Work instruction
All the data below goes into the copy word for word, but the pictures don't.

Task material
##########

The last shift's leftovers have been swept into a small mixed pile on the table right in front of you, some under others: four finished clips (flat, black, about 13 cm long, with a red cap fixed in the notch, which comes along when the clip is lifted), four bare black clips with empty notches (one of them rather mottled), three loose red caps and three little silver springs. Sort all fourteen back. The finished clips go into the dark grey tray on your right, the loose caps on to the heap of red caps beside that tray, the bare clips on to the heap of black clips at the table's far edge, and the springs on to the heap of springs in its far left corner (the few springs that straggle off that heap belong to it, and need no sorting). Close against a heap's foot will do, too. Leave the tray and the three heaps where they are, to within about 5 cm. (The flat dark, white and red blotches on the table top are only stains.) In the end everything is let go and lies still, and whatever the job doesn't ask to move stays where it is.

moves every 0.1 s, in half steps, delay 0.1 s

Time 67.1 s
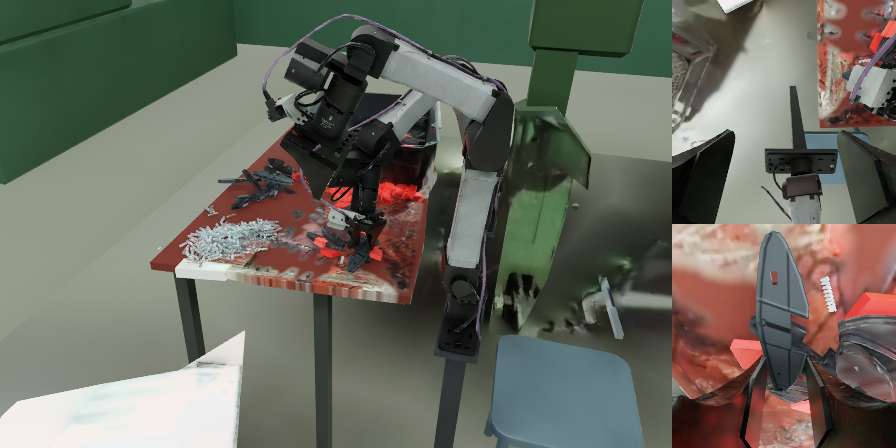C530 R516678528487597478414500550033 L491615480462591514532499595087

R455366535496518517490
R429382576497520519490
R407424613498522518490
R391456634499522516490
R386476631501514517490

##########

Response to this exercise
The last shift's leftovers have been swept into a small mixed pile on the table right in front of you, some under others: four finished clips (flat, black, about 13 cm long, with a red cap fixed in the notch, which comes along when the clip is lifted), four bare black clips with empty notches (one of them rather mottled), three loose red caps and three little silver springs. Sort all fourteen back. The finished clips go into the dark grey tray on your right, the loose caps on to the heap of red caps beside that tray, the bare clips on to the heap of black clips at the table's far edge, and the springs on to the heap of springs in its far left corner (the few springs that straggle off that heap belong to it, and need no sorting). Close against a heap's foot will do, too. Leave the tray and the three heaps where they are, to within about 5 cm. (The flat dark, white and red blotches on the table top are only stains.) In the end everything is let go and lies still, and whatever the job doesn't ask to move stays where it is.

moves every 0.1 s, in half steps, delay 0.1 s

Time 67.1 s
C530 R516678528487597478414500550033 L491615480462591514532499595087

R455366535496518517490
R429382576497520519490
R407424613498522518490
R391456634499522516490
R386476631501514517490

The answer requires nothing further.